Eight additional patients were identified with COVID-19 who did not require hospitalization nor require supplemental oxygen. Figure 1 c shows raw TI normalized in time and impedance. The nadir-normalized TI for nonhospitalized patients was 0.84 ± 0.05, compared with the average lowest normalized TI for hospitalized patients which as noted was 0.72 ± 0.02. The time from diagnosis to the nadir was 8 ± 4 days in nonhospitalized patients and 17 ± 15 days in hospitalized patients. The time from diagnosis to normalization of TI (defined as 2 days of normalized TI > 0.95) was 13 ±5 days in nonhospitalized patients, whereas none of the three hospitalized patients had normalized at the end of follow-up (ranging from 17 to 35 days of follow-up).

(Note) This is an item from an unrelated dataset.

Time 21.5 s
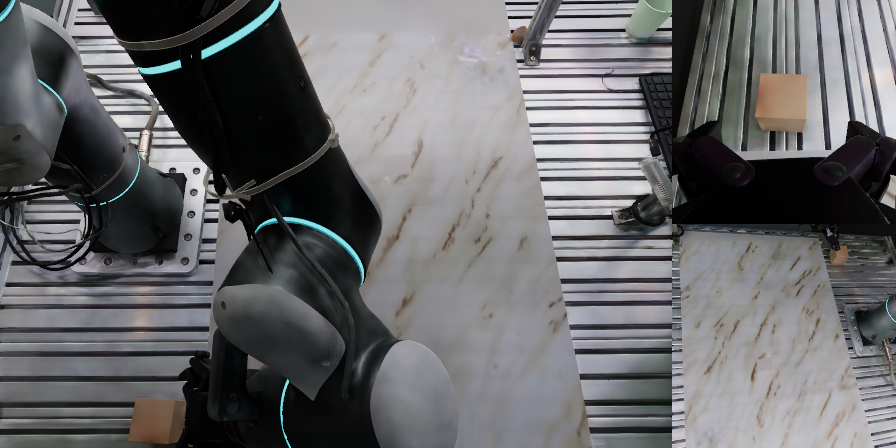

Impedance is a measure of the degree a substance that resists the flow of electrical current. In implanted defibrillators, the “circuit” traverses from the lead in the right ventricular apex to the device itself (often in the left pre-pectoral area) which therefore incorporates significant amount of lung tissue. Compared with the high resistivity of thoracic tissue (ρ = 200–5000 Ω), blood and fluid (ρ = 65–150 Ω) provide much lower resistance to current. Thus, if the circuit accumulates higher fluid content, as in heart failure, a lower impedance will be noted. This physical basis has been exploited to assess hemodynamic measurements and changes in fluid accumulation in the setting of congestion. Changes in TI are more important than a baseline, and therefore daily changes are remotely monitored in patients predisposed to heart failure. While designed for monitoring interstitial fluid content of the lung parenchyma in heart failure, the concept of TI might extend to other pulmonary processes. A 2010 study reported that changes in TI during continuous measurement with implantable devices can detect evolving bacterial pneumonia [4]. Pathologic examinations taken from COVID patients early in the disease (prior to symptoms) revealed edema, proteinaceous exudate, focal reactive hyperplasia of pneumocytes with patchy inflammatory cellular infiltration, and multinucleated giant cells [5]. Some or all of these findings might explain TI changes observed prior to the COVID-19 diagnosis. The degree of reduction is greater, and its duration is longer in hospitalized patients. It is possible that the extent of TI reduction may offer a surrogate of disease severity. Importantly, in our small cohort for severe forms of COVID-19, the decrease in TI precedes diagnosis by 3–8 days, and this could be an early warning sign. Our results should be interpreted with caution, since they refer to a small population. These findings suggest that TI might be utilized for COVID-19 management.